In response, Mukorombindo argues that a change in approach has been necessary:

“Most actors are having to adapt their strategies by using online & mobile platforms, other forms of technology and virtual innovation to apply their strategies. This requires a set of capacities and resources that not all civil society organizations have, in particular grassroots organizations.

As such we are seeing collaboration between more elite CSOs and grassroots CSOs to apply local TAP strategies., [such as] Accountability Lab’s CivActs Campaign and BudgIT’s Tracka project, which relies on collaboration between urban and rural partners and citizens to use civic tech to track public projects and demand efficient service delivery.”

With avenues for in-person engagement limited, and with state powers expanding, it will be imperative to empower grassroots transparency, accountability and participation advocates to continue their work by reconceptualising, and expanding their use of civic tech.

One incredibly important tool developed to help such organisations make this transition is Global Integrity’s COVID-19 Fiscal Governance Database.

COVID-19 Fiscal Governance Database: A Pandemic Reading List

The COVID-19 Fiscal Governance Database is a comprehensive database of resources for civil society and government, relating to fiscal governance and corruption during the pandemic. It contains a wealth of information, including documented corruption cases, innovative methodologies and tools for transparency work, and reflections about how to be more effective in addressing these issues in the middle of the ongoing pandemic.

In light of the continuing closures in civic space, Global Integrity judged that more needed to be done to arm transparency advocates with the resources they needed to adapt to the new environment.

Global Integrity’s Fiscal Governance Manager Jorge Florez introduced the database as follows:

“The CFG database is a repository of 500+ resources (publications, webinars, etc.) curated by Global Integrity staff, and sourced largely from governance reform actors, thought leaders, and donor partners. It collates resources about pandemic-related fiscal governance in one place, to make it easy for users to find and access resources to inform their programmes, and to identify gaps for action in existing COVID-19 response and recovery efforts.”

Image for post
A sample of Global Integrity’s CFG Database (Source)

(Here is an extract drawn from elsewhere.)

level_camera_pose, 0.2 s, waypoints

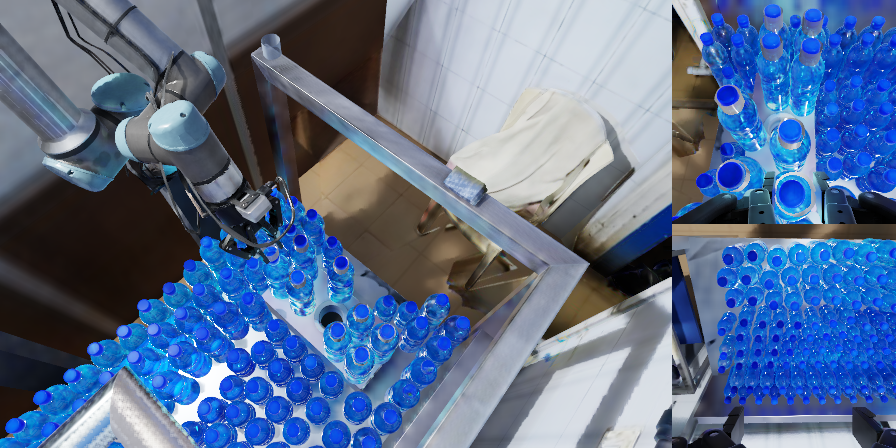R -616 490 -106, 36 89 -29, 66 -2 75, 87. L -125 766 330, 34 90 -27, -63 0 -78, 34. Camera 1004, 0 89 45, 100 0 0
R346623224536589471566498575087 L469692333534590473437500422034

So far, the database has been used by the Transparency and Accountability Initiative to inform their development of their Covid-19 Monitor, and by other partners to identify guides and tools that they can replicate, and localise. Global Integrity also published a video series to highlight the database’s key features.

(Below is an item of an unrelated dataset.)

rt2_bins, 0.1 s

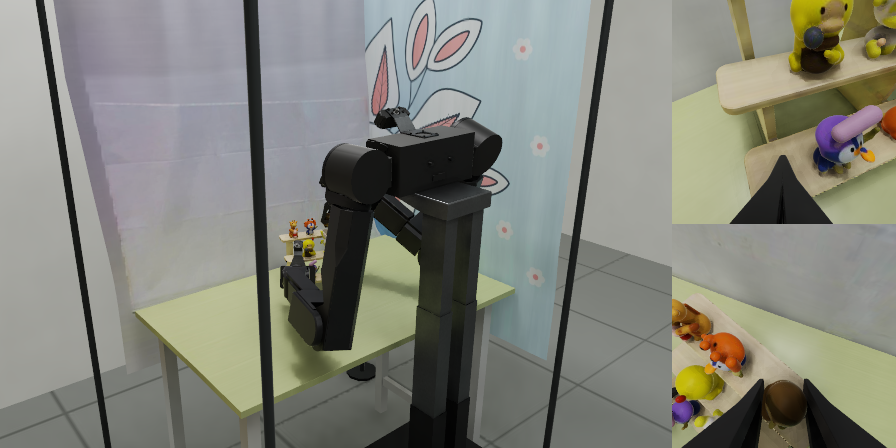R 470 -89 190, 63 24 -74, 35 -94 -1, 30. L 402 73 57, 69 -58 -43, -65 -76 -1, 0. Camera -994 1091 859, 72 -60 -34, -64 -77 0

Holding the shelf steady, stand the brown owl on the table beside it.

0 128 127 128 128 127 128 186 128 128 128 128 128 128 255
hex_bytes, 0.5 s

Staying Connected — Collaborative Action in 2020

The rapid closure in civic space that has followed in the wake of the COVID-19 pandemic has created a challenging environment for anti-corruption advocates and journalists around the world, just at the time where scrutiny and public accountability are most paramount.

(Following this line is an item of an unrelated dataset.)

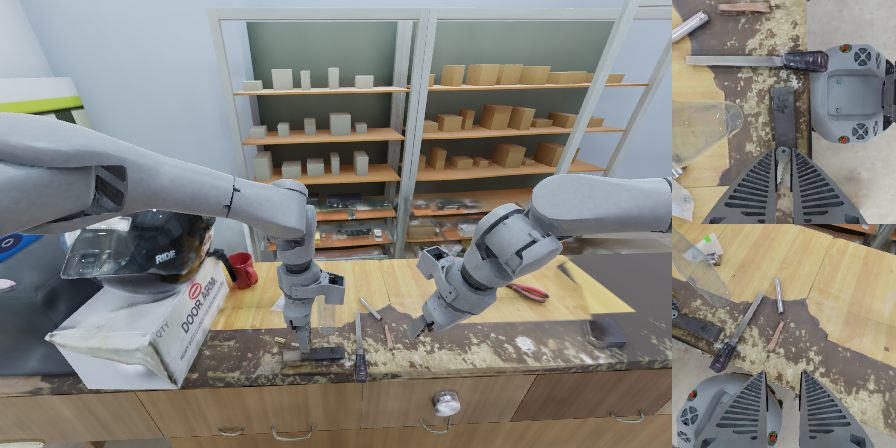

In this environment, international collaboration among advocates is more crucial than ever, and the development of coalitions and online resources like those above will be absolutely necessary in order to take transparency, accountability and participation strategies forward.

Open & Shut believes that it is imperative that global anti-corruption advocates not lose sight of the need to share knowledge and experiences of navigating this ongoing crisis. By taking resources such as the CFG Database, building upon them, and applying them to our local contexts, governments and powerful private actors can be held to account, and the opportunities for self-enrichment and the looting of public wealth can be taken out of this crisis altogether.